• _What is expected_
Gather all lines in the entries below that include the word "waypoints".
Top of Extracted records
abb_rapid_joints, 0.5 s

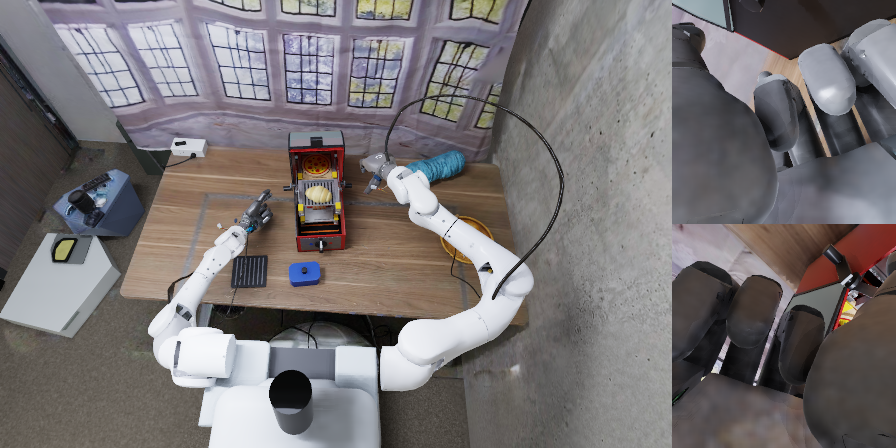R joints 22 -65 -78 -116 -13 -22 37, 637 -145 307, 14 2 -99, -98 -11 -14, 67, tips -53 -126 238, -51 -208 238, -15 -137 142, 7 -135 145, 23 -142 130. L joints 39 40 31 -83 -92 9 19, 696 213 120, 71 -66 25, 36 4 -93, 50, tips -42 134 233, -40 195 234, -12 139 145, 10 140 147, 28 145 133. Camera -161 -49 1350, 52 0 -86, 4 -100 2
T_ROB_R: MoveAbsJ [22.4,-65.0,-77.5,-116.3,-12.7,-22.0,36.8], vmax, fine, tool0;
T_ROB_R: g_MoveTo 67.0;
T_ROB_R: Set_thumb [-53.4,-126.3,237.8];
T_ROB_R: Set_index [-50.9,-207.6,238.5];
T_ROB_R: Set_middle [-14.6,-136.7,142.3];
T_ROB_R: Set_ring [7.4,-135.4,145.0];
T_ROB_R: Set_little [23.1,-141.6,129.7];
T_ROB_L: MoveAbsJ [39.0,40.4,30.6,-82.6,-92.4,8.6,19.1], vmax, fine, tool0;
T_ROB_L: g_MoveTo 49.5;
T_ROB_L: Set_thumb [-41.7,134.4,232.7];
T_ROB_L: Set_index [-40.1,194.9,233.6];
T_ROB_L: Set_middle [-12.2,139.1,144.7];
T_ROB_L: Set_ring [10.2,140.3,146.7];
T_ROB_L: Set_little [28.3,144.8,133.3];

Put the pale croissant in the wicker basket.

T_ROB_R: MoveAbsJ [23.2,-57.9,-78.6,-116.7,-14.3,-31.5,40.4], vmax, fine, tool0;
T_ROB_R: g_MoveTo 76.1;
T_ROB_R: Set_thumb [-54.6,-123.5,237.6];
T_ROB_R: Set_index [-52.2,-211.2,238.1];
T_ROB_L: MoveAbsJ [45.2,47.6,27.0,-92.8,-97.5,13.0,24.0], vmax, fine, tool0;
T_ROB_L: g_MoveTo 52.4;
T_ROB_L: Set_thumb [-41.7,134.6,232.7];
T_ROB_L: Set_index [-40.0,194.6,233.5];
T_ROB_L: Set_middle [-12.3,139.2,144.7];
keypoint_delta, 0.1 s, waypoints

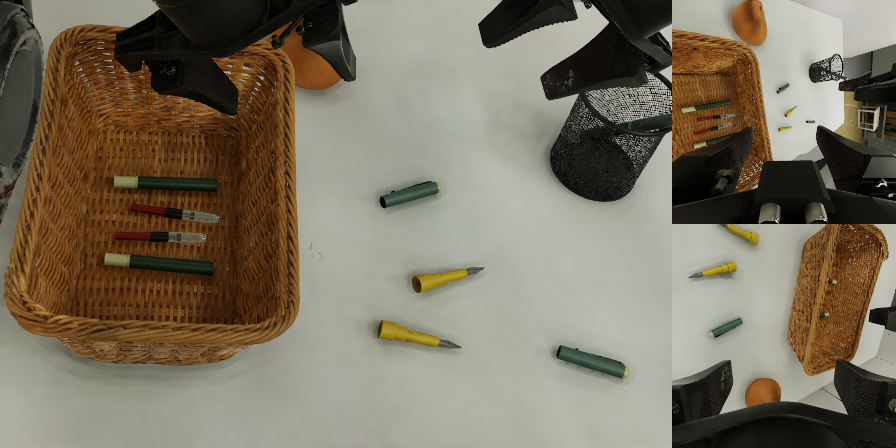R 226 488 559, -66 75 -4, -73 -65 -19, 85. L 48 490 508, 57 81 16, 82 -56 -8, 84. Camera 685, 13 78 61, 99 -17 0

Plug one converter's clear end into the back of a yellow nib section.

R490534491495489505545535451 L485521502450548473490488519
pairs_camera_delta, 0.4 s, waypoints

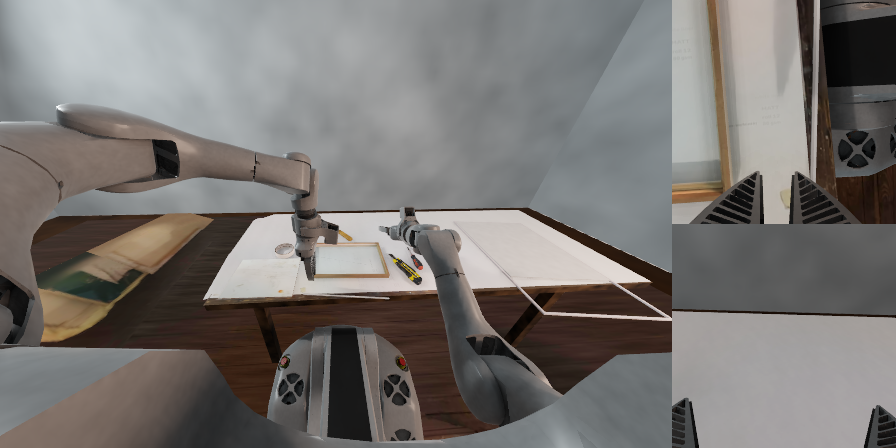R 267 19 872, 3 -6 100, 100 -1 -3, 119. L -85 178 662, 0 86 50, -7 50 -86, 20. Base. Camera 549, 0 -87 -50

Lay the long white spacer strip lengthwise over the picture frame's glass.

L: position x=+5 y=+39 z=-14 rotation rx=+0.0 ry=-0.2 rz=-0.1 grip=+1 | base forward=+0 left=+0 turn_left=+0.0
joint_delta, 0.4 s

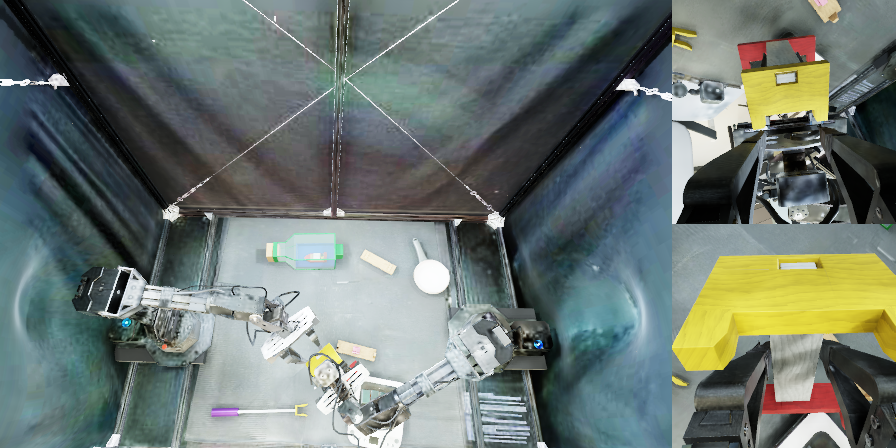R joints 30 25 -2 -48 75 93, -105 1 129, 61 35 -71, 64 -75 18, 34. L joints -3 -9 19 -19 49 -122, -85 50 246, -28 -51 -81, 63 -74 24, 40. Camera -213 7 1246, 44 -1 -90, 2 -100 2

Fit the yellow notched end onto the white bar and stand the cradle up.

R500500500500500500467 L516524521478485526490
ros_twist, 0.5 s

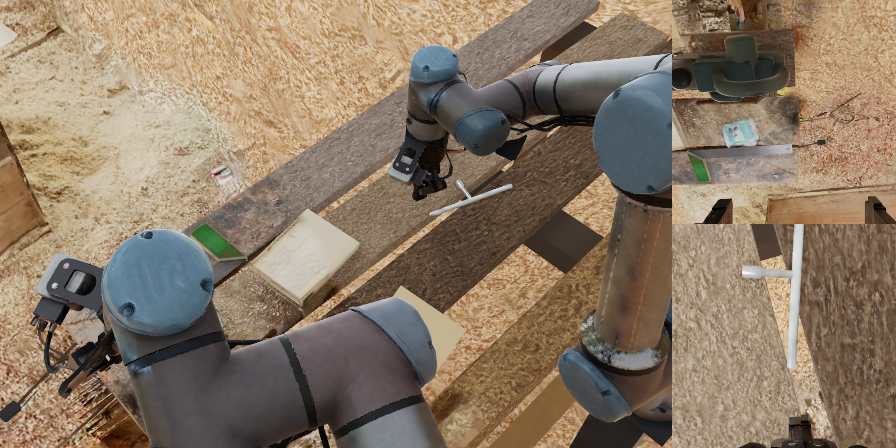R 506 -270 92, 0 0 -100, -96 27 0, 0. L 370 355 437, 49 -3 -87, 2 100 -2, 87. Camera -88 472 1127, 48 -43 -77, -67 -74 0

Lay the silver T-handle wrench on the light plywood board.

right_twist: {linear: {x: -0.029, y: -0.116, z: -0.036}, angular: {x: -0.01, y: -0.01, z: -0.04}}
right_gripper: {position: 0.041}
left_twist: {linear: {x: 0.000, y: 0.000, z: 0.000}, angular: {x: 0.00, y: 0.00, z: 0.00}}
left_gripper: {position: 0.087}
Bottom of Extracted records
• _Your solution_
keypoint_delta, 0.1 s, waypoints
pairs_camera_delta, 0.4 s, waypoints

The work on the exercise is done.